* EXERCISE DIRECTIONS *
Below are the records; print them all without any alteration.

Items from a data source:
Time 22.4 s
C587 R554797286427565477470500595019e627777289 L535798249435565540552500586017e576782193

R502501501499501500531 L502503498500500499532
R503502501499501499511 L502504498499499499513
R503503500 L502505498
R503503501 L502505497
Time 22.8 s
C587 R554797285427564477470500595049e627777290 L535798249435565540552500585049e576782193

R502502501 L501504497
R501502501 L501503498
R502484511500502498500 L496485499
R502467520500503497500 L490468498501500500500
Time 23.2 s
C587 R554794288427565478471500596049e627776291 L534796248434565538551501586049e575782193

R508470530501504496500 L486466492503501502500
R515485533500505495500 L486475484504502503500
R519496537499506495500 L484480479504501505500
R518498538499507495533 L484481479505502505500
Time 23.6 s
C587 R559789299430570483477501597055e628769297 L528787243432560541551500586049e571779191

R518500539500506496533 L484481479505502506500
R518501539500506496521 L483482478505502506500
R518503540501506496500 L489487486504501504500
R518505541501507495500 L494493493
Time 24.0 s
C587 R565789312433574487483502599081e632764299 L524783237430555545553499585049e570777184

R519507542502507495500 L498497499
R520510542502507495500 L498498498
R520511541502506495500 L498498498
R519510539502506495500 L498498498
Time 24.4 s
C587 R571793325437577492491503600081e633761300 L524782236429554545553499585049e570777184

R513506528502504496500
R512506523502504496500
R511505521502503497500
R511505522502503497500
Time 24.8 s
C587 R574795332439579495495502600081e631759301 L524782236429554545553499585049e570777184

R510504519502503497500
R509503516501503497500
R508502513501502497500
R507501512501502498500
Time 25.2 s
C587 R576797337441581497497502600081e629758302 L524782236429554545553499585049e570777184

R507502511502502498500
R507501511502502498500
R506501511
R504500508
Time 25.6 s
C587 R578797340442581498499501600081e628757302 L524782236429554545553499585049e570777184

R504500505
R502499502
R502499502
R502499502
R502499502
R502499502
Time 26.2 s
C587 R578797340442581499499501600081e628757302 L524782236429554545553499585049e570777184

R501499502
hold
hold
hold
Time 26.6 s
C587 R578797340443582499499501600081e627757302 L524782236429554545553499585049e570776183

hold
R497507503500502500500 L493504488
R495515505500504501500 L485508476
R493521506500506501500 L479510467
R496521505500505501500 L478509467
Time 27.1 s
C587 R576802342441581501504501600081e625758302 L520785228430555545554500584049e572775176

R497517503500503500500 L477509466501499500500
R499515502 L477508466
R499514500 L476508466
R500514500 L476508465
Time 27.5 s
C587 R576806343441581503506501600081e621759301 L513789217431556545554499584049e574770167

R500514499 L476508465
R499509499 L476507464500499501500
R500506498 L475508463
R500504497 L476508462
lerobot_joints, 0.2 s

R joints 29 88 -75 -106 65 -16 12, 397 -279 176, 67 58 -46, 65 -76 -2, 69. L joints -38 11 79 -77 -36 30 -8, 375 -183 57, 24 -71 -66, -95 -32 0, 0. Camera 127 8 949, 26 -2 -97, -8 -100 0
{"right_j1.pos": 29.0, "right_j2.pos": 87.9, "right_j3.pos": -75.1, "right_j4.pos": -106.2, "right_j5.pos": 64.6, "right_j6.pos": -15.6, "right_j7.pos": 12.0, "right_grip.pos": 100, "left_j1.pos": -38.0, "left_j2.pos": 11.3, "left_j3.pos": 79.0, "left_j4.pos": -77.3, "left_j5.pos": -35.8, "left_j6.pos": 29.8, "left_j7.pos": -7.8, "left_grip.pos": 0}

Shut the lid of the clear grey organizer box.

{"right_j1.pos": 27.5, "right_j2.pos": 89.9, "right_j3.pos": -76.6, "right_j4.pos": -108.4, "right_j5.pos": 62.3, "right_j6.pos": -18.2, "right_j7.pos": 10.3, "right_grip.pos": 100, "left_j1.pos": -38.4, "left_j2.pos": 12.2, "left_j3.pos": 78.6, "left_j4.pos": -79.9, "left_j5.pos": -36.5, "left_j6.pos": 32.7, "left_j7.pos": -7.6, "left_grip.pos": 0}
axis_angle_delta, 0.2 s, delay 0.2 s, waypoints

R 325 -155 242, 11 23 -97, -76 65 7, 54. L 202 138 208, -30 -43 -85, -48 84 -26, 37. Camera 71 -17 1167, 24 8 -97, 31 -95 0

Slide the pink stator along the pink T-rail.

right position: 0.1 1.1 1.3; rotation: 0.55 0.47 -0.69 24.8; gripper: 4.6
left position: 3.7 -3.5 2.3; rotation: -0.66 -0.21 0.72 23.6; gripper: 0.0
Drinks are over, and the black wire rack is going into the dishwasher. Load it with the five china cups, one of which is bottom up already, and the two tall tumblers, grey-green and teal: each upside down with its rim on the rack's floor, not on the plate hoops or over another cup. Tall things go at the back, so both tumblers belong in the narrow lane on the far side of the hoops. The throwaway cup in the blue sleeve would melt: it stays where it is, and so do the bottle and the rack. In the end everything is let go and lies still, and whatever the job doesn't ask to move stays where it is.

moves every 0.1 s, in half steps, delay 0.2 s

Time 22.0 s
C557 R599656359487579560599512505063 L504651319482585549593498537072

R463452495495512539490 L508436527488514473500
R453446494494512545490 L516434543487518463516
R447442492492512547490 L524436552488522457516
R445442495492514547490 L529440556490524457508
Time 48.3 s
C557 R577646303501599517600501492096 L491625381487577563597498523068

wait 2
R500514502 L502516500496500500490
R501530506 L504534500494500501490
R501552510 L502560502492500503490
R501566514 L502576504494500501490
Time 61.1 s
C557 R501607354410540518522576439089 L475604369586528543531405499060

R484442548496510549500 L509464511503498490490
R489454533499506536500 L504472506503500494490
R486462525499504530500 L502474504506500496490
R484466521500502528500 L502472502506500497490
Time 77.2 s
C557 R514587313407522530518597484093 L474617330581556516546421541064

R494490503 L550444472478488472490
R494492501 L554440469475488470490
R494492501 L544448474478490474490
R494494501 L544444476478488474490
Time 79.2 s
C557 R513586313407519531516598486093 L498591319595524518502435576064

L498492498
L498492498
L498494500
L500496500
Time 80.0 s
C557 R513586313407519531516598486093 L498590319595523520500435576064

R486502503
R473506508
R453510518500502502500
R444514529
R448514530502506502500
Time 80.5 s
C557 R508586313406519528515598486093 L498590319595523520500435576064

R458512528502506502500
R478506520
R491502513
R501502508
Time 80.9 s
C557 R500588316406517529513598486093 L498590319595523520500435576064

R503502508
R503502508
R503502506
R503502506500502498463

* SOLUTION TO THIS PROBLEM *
Time 22.4 s
C587 R554797286427565477470500595019e627777289 L535798249435565540552500586017e576782193

R502501501499501500531 L502503498500500499532
R503502501499501499511 L502504498499499499513
R503503500 L502505498
R503503501 L502505497
Time 22.8 s
C587 R554797285427564477470500595049e627777290 L535798249435565540552500585049e576782193

R502502501 L501504497
R501502501 L501503498
R502484511500502498500 L496485499
R502467520500503497500 L490468498501500500500
Time 23.2 s
C587 R554794288427565478471500596049e627776291 L534796248434565538551501586049e575782193

R508470530501504496500 L486466492503501502500
R515485533500505495500 L486475484504502503500
R519496537499506495500 L484480479504501505500
R518498538499507495533 L484481479505502505500
Time 23.6 s
C587 R559789299430570483477501597055e628769297 L528787243432560541551500586049e571779191

R518500539500506496533 L484481479505502506500
R518501539500506496521 L483482478505502506500
R518503540501506496500 L489487486504501504500
R518505541501507495500 L494493493
Time 24.0 s
C587 R565789312433574487483502599081e632764299 L524783237430555545553499585049e570777184

R519507542502507495500 L498497499
R520510542502507495500 L498498498
R520511541502506495500 L498498498
R519510539502506495500 L498498498
Time 24.4 s
C587 R571793325437577492491503600081e633761300 L524782236429554545553499585049e570777184

R513506528502504496500
R512506523502504496500
R511505521502503497500
R511505522502503497500
Time 24.8 s
C587 R574795332439579495495502600081e631759301 L524782236429554545553499585049e570777184

R510504519502503497500
R509503516501503497500
R508502513501502497500
R507501512501502498500
Time 25.2 s
C587 R576797337441581497497502600081e629758302 L524782236429554545553499585049e570777184

R507502511502502498500
R507501511502502498500
R506501511
R504500508
Time 25.6 s
C587 R578797340442581498499501600081e628757302 L524782236429554545553499585049e570777184

R504500505
R502499502
R502499502
R502499502
R502499502
R502499502
Time 26.2 s
C587 R578797340442581499499501600081e628757302 L524782236429554545553499585049e570777184

R501499502
hold
hold
hold
Time 26.6 s
C587 R578797340443582499499501600081e627757302 L524782236429554545553499585049e570776183

hold
R497507503500502500500 L493504488
R495515505500504501500 L485508476
R493521506500506501500 L479510467
R496521505500505501500 L478509467
Time 27.1 s
C587 R576802342441581501504501600081e625758302 L520785228430555545554500584049e572775176

R497517503500503500500 L477509466501499500500
R499515502 L477508466
R499514500 L476508466
R500514500 L476508465
Time 27.5 s
C587 R576806343441581503506501600081e621759301 L513789217431556545554499584049e574770167

R500514499 L476508465
R499509499 L476507464500499501500
R500506498 L475508463
R500504497 L476508462
lerobot_joints, 0.2 s

R joints 29 88 -75 -106 65 -16 12, 397 -279 176, 67 58 -46, 65 -76 -2, 69. L joints -38 11 79 -77 -36 30 -8, 375 -183 57, 24 -71 -66, -95 -32 0, 0. Camera 127 8 949, 26 -2 -97, -8 -100 0
{"right_j1.pos": 29.0, "right_j2.pos": 87.9, "right_j3.pos": -75.1, "right_j4.pos": -106.2, "right_j5.pos": 64.6, "right_j6.pos": -15.6, "right_j7.pos": 12.0, "right_grip.pos": 100, "left_j1.pos": -38.0, "left_j2.pos": 11.3, "left_j3.pos": 79.0, "left_j4.pos": -77.3, "left_j5.pos": -35.8, "left_j6.pos": 29.8, "left_j7.pos": -7.8, "left_grip.pos": 0}

Shut the lid of the clear grey organizer box.

{"right_j1.pos": 27.5, "right_j2.pos": 89.9, "right_j3.pos": -76.6, "right_j4.pos": -108.4, "right_j5.pos": 62.3, "right_j6.pos": -18.2, "right_j7.pos": 10.3, "right_grip.pos": 100, "left_j1.pos": -38.4, "left_j2.pos": 12.2, "left_j3.pos": 78.6, "left_j4.pos": -79.9, "left_j5.pos": -36.5, "left_j6.pos": 32.7, "left_j7.pos": -7.6, "left_grip.pos": 0}
axis_angle_delta, 0.2 s, delay 0.2 s, waypoints

R 325 -155 242, 11 23 -97, -76 65 7, 54. L 202 138 208, -30 -43 -85, -48 84 -26, 37. Camera 71 -17 1167, 24 8 -97, 31 -95 0

Slide the pink stator along the pink T-rail.

right position: 0.1 1.1 1.3; rotation: 0.55 0.47 -0.69 24.8; gripper: 4.6
left position: 3.7 -3.5 2.3; rotation: -0.66 -0.21 0.72 23.6; gripper: 0.0
Drinks are over, and the black wire rack is going into the dishwasher. Load it with the five china cups, one of which is bottom up already, and the two tall tumblers, grey-green and teal: each upside down with its rim on the rack's floor, not on the plate hoops or over another cup. Tall things go at the back, so both tumblers belong in the narrow lane on the far side of the hoops. The throwaway cup in the blue sleeve would melt: it stays where it is, and so do the bottle and the rack. In the end everything is let go and lies still, and whatever the job doesn't ask to move stays where it is.

moves every 0.1 s, in half steps, delay 0.2 s

Time 22.0 s
C557 R599656359487579560599512505063 L504651319482585549593498537072

R463452495495512539490 L508436527488514473500
R453446494494512545490 L516434543487518463516
R447442492492512547490 L524436552488522457516
R445442495492514547490 L529440556490524457508
Time 48.3 s
C557 R577646303501599517600501492096 L491625381487577563597498523068

wait 2
R500514502 L502516500496500500490
R501530506 L504534500494500501490
R501552510 L502560502492500503490
R501566514 L502576504494500501490
Time 61.1 s
C557 R501607354410540518522576439089 L475604369586528543531405499060

R484442548496510549500 L509464511503498490490
R489454533499506536500 L504472506503500494490
R486462525499504530500 L502474504506500496490
R484466521500502528500 L502472502506500497490
Time 77.2 s
C557 R514587313407522530518597484093 L474617330581556516546421541064

R494490503 L550444472478488472490
R494492501 L554440469475488470490
R494492501 L544448474478490474490
R494494501 L544444476478488474490
Time 79.2 s
C557 R513586313407519531516598486093 L498591319595524518502435576064

L498492498
L498492498
L498494500
L500496500
Time 80.0 s
C557 R513586313407519531516598486093 L498590319595523520500435576064

R486502503
R473506508
R453510518500502502500
R444514529
R448514530502506502500
Time 80.5 s
C557 R508586313406519528515598486093 L498590319595523520500435576064

R458512528502506502500
R478506520
R491502513
R501502508
Time 80.9 s
C557 R500588316406517529513598486093 L498590319595523520500435576064

R503502508
R503502508
R503502506
R503502506500502498463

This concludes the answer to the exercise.